|Title||Structural identifiability of large systems biology models|
|Source||Wageningen University. Promotor(en): J. Molenaar, co-promotor(en): J.D. Stigter. - Wageningen : Wageningen University - ISBN 9789463952262 - 173|
Mathematical and Statistical Methods - Biometris
|Publication type||Dissertation, internally prepared|
A fundamental principle of systems biology is its perpetual need for new technologies that can solve challenging biological questions. This precept will continue to drive the development of novel analytical tools. The virtuous cycle of biological progress can therefore only exist when experts from different disciplines including biology, chemistry, computer science, engineering, mathematics, and medicine collaborate.
General opinion is however that one of the challenges facing the systems biology community is the lag in the development of such technologies. The topic of structural identifiability in particular has been of interest to the systems biology community. This is because researchers in this field often face experimental limitations. These limitations, combined with the fact that systems biology models can contain vast numbers of unknown parameters, necessitate an identifiability analysis. In reality, analysing the structural identifiability of systems biology models, even when they contain only a few states and system parameters, may be challenging. As these models increase in size and complexity, this difficulty is exasperated, and one becomes limited to only a few methods capable of analysing large ordinary differential equation models.

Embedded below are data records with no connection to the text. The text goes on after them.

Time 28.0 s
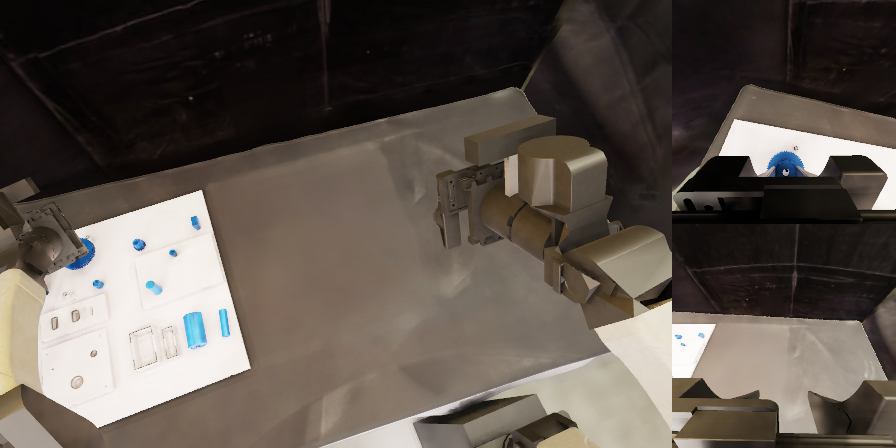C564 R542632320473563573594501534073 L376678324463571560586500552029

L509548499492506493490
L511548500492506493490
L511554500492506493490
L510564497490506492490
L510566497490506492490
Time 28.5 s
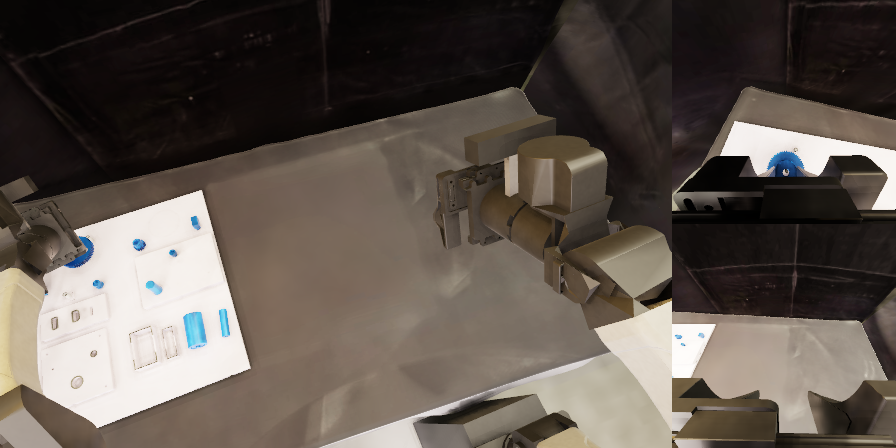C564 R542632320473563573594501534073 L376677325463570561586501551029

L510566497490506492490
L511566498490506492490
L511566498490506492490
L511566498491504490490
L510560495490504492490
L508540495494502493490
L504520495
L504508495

In this thesis I study the use of a computationally efficient algorithm, well suited to the analysis of large models, in the model development process. The three related objectives of this thesis are: 1) develop an accurate method to asses the structural identifiability of large possibly nonlinear ordinary differential models, 2) implement thismethod in the preliminary design of experiments, and 3) use the method to address the topic of structural unidentifiability.
To improve the method’s accuracy, I systematically study the role of individual factors, such as the number of experimentally measured sensors, on the sharpness of results. Based on the findings, I propose measures that can improve numerical accuracy.

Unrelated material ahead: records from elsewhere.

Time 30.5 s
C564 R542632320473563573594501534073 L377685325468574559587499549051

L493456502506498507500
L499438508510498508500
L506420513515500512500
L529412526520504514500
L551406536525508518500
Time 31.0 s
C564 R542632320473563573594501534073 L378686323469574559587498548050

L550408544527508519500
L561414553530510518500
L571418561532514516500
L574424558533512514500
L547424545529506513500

To address the second objective, I introduce an iterative identifiability algorithm that can determine minimal sets of outputs that need to be measured to ensure a model’s local structural identifiability. I also illustrate how one could potentially reduce the computational demand of the algorithm, enabling a user to detect minimal output sets of large ordinary differential equation models within minutes.

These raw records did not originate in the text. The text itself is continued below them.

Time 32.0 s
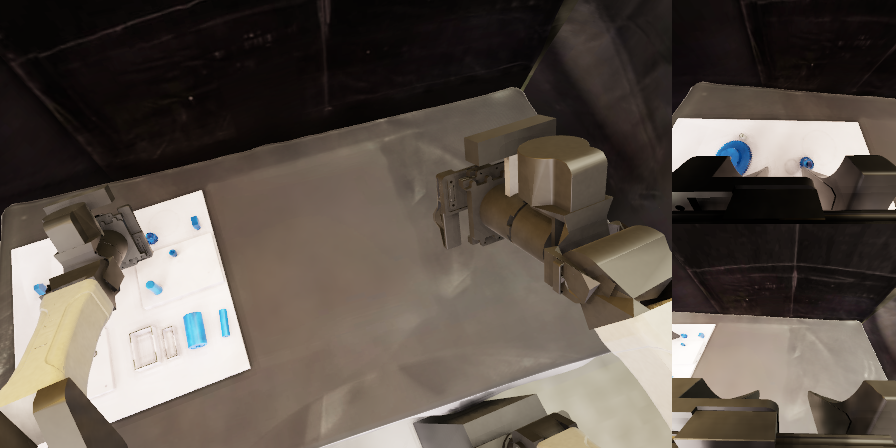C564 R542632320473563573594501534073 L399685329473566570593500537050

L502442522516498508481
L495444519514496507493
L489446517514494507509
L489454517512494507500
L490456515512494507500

For the last objective, I investigate the role of initial conditions in a model’s structural unidentifiability. I show that the method can detect problematic values for large ordinary differential equation models. I illustrate its role in reinstating the local structural identifiability of a model by identifying problematic initial conditions.
I also show that the method can provide theoretical suggestions for the reparameterization of structurally unidentifiable models. The novelty of this work is that the algorithm allows for unknown initial conditions to be parameterised and accordingly, repameterisations requiring the transformation of states, associated with unidentifiable initial conditions, can easily be obtained. The computational efficiency of the method allows for the reparameterisation of large ordinary differential equation models in particular.
To conclude, in this thesis I introduce an method that can be used during the model development process in an array of useful applications. These include: 1) determining minimal output sets, 2) reparameterising structurally unidentifiable models and 3) detecting problematic initial conditions. Each of these application can be implemented before any experiments are conducted and can play a potential role in the optimisation of the modelling process.